What was tripping me up was that both 'c and c were matching the pattern, and
yet they're not === each other. I thought, if 'c matches the pattern then the
pattern must consist of the literal symbol c. Then c (the closure that symbol
is bound to) shouldn't match the pattern, just as d also doesn't match it. I
guess it was distracting to bring in d in that way.
Here's a range of cases.
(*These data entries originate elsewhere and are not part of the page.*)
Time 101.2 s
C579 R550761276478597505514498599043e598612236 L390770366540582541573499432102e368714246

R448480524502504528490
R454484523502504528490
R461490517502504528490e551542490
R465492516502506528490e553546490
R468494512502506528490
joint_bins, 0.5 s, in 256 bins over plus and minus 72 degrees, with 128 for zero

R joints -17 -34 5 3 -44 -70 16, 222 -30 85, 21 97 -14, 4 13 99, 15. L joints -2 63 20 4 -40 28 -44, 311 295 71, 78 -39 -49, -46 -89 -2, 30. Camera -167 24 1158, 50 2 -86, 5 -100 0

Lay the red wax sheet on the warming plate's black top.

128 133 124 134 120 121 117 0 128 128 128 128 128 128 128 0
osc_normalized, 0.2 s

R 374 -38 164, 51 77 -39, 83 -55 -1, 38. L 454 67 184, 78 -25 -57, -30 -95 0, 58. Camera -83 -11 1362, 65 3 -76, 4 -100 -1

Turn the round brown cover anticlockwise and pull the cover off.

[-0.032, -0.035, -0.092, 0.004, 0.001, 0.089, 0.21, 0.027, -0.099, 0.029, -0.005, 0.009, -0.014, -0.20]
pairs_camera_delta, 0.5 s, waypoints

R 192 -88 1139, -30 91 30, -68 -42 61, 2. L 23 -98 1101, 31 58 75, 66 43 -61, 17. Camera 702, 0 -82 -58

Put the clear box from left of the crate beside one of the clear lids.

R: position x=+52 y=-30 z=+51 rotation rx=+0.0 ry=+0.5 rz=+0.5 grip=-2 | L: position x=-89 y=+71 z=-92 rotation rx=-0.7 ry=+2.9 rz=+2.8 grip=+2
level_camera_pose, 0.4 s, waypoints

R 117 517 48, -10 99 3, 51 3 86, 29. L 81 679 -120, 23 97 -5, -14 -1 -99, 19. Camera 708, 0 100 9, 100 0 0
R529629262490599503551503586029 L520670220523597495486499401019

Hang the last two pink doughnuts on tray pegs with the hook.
Only the nonfixes with a binding of type fun behave
strangely:
> run
> const c = [1]; let d = [2]; f y = y + 1; // const, var, fun
> nonfix c d f; // all nonfix
> bar x = case x of c = 100; d = 101; f = 102; _ = 200 end;
> show bar
bar x = case x of [1] = 100; d = 101; f = 102; _ = 200 end;
> bar (c), bar ('c); bar (d), bar ('d); bar (f), bar ('f);
100,200 // because c is a nonfix const, its value is inlined into the pattern,
and c's value matches the pattern that results; 'c does not
200,101 // because d is a nonfix variable, just the literal symbol d is
contributed to the pattern, and d's value doesn't match that but 'd does
102,102 // curiously, whatever the nonfix function f contributes to the
pattern, is matched both by f's value and by 'f, even though:
> f === 'f;
0
And yet f is not contributing a mere variable, either, as evidenced by the fact
that 'c doesn't match it.
I would have expected at most one of f and 'f to match the pattern f (since
they aren't syntactically identical to each other). And since f is not a const,
I would expect it to be contributing the symbol f to the pattern, so it should
be 'f that matches, just as 'd matches the pattern d.
Fine to move discussion to the list if you prefer.
Original comment by dubious...@gmail.com
on 18 Jun 2012 at 4:14
> What was tripping me up was that both 'c and c were matching the pattern, and
yet they're not === each other.
You're right, according to the explanation I gave, 'c shouldn't match c, but it
does. It seems that, in contrast to 'same', pattern-matching only looks at the
symbol of a closure. I probably did it that way so that a quoted constructor
term can be matched against a corresponding pattern even if the constructor
symbol happens to have a definition as a function.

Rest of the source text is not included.